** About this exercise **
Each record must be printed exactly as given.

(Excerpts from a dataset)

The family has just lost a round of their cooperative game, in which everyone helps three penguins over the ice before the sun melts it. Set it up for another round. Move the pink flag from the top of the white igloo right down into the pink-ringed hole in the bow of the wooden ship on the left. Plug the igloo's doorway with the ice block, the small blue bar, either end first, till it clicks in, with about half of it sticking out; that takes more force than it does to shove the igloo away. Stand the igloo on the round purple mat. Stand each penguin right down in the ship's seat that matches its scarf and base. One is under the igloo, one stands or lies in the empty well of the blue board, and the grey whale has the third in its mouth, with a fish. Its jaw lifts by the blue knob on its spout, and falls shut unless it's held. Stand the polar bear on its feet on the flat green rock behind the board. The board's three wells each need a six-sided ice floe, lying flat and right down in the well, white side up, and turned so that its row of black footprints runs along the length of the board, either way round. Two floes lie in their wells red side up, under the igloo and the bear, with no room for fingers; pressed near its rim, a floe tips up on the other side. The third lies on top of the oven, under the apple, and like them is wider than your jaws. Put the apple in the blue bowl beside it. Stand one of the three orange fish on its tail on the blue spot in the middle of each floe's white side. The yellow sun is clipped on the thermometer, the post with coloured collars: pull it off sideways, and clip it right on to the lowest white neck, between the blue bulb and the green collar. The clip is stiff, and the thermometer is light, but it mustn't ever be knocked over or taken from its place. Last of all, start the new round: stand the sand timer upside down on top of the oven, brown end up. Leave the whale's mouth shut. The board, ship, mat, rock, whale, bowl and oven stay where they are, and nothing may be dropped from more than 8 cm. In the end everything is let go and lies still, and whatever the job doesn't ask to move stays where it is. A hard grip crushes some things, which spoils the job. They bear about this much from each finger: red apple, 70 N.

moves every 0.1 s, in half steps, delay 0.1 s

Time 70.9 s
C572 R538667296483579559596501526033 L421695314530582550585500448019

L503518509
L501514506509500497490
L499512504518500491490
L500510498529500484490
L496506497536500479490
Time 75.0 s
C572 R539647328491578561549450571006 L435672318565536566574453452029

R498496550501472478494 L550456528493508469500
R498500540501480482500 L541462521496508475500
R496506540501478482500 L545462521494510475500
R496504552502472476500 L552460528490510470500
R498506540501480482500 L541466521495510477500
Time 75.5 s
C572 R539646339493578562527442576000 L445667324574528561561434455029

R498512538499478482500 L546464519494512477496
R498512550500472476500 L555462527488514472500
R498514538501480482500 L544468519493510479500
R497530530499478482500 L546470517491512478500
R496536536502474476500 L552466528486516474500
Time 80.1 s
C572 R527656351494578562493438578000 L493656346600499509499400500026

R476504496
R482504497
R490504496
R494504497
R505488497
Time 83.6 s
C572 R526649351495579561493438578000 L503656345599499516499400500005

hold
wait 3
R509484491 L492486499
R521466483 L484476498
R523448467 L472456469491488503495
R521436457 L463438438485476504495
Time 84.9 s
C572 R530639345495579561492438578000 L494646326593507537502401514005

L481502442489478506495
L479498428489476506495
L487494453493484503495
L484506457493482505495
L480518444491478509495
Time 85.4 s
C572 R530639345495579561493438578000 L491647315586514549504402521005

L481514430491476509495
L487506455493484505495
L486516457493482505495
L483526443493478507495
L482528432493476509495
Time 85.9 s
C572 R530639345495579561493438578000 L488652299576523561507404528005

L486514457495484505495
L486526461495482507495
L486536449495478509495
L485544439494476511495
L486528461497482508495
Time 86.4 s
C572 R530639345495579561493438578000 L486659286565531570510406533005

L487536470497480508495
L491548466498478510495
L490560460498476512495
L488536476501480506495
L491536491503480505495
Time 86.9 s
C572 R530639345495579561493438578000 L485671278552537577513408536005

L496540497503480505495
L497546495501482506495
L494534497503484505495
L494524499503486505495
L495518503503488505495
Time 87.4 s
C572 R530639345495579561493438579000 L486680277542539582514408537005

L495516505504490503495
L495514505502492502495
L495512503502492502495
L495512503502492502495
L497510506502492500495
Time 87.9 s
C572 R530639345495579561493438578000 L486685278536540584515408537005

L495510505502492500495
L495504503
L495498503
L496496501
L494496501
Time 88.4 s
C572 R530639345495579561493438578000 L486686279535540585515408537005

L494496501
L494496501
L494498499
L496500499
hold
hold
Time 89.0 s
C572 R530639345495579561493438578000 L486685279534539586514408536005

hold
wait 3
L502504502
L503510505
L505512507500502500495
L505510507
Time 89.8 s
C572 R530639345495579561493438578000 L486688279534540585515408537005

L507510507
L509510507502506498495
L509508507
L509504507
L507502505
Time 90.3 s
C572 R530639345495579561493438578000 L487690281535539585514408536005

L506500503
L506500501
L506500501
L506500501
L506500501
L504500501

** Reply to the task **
The family has just lost a round of their cooperative game, in which everyone helps three penguins over the ice before the sun melts it. Set it up for another round. Move the pink flag from the top of the white igloo right down into the pink-ringed hole in the bow of the wooden ship on the left. Plug the igloo's doorway with the ice block, the small blue bar, either end first, till it clicks in, with about half of it sticking out; that takes more force than it does to shove the igloo away. Stand the igloo on the round purple mat. Stand each penguin right down in the ship's seat that matches its scarf and base. One is under the igloo, one stands or lies in the empty well of the blue board, and the grey whale has the third in its mouth, with a fish. Its jaw lifts by the blue knob on its spout, and falls shut unless it's held. Stand the polar bear on its feet on the flat green rock behind the board. The board's three wells each need a six-sided ice floe, lying flat and right down in the well, white side up, and turned so that its row of black footprints runs along the length of the board, either way round. Two floes lie in their wells red side up, under the igloo and the bear, with no room for fingers; pressed near its rim, a floe tips up on the other side. The third lies on top of the oven, under the apple, and like them is wider than your jaws. Put the apple in the blue bowl beside it. Stand one of the three orange fish on its tail on the blue spot in the middle of each floe's white side. The yellow sun is clipped on the thermometer, the post with coloured collars: pull it off sideways, and clip it right on to the lowest white neck, between the blue bulb and the green collar. The clip is stiff, and the thermometer is light, but it mustn't ever be knocked over or taken from its place. Last of all, start the new round: stand the sand timer upside down on top of the oven, brown end up. Leave the whale's mouth shut. The board, ship, mat, rock, whale, bowl and oven stay where they are, and nothing may be dropped from more than 8 cm. In the end everything is let go and lies still, and whatever the job doesn't ask to move stays where it is. A hard grip crushes some things, which spoils the job. They bear about this much from each finger: red apple, 70 N.

moves every 0.1 s, in half steps, delay 0.1 s

Time 70.9 s
C572 R538667296483579559596501526033 L421695314530582550585500448019

L503518509
L501514506509500497490
L499512504518500491490
L500510498529500484490
L496506497536500479490
Time 75.0 s
C572 R539647328491578561549450571006 L435672318565536566574453452029

R498496550501472478494 L550456528493508469500
R498500540501480482500 L541462521496508475500
R496506540501478482500 L545462521494510475500
R496504552502472476500 L552460528490510470500
R498506540501480482500 L541466521495510477500
Time 75.5 s
C572 R539646339493578562527442576000 L445667324574528561561434455029

R498512538499478482500 L546464519494512477496
R498512550500472476500 L555462527488514472500
R498514538501480482500 L544468519493510479500
R497530530499478482500 L546470517491512478500
R496536536502474476500 L552466528486516474500
Time 80.1 s
C572 R527656351494578562493438578000 L493656346600499509499400500026

R476504496
R482504497
R490504496
R494504497
R505488497
Time 83.6 s
C572 R526649351495579561493438578000 L503656345599499516499400500005

hold
wait 3
R509484491 L492486499
R521466483 L484476498
R523448467 L472456469491488503495
R521436457 L463438438485476504495
Time 84.9 s
C572 R530639345495579561492438578000 L494646326593507537502401514005

L481502442489478506495
L479498428489476506495
L487494453493484503495
L484506457493482505495
L480518444491478509495
Time 85.4 s
C572 R530639345495579561493438578000 L491647315586514549504402521005

L481514430491476509495
L487506455493484505495
L486516457493482505495
L483526443493478507495
L482528432493476509495
Time 85.9 s
C572 R530639345495579561493438578000 L488652299576523561507404528005

L486514457495484505495
L486526461495482507495
L486536449495478509495
L485544439494476511495
L486528461497482508495
Time 86.4 s
C572 R530639345495579561493438578000 L486659286565531570510406533005

L487536470497480508495
L491548466498478510495
L490560460498476512495
L488536476501480506495
L491536491503480505495
Time 86.9 s
C572 R530639345495579561493438578000 L485671278552537577513408536005

L496540497503480505495
L497546495501482506495
L494534497503484505495
L494524499503486505495
L495518503503488505495
Time 87.4 s
C572 R530639345495579561493438579000 L486680277542539582514408537005

L495516505504490503495
L495514505502492502495
L495512503502492502495
L495512503502492502495
L497510506502492500495
Time 87.9 s
C572 R530639345495579561493438578000 L486685278536540584515408537005

L495510505502492500495
L495504503
L495498503
L496496501
L494496501
Time 88.4 s
C572 R530639345495579561493438578000 L486686279535540585515408537005

L494496501
L494496501
L494498499
L496500499
hold
hold
Time 89.0 s
C572 R530639345495579561493438578000 L486685279534539586514408536005

hold
wait 3
L502504502
L503510505
L505512507500502500495
L505510507
Time 89.8 s
C572 R530639345495579561493438578000 L486688279534540585515408537005

L507510507
L509510507502506498495
L509508507
L509504507
L507502505
Time 90.3 s
C572 R530639345495579561493438578000 L487690281535539585514408536005

L506500503
L506500501
L506500501
L506500501
L506500501
L504500501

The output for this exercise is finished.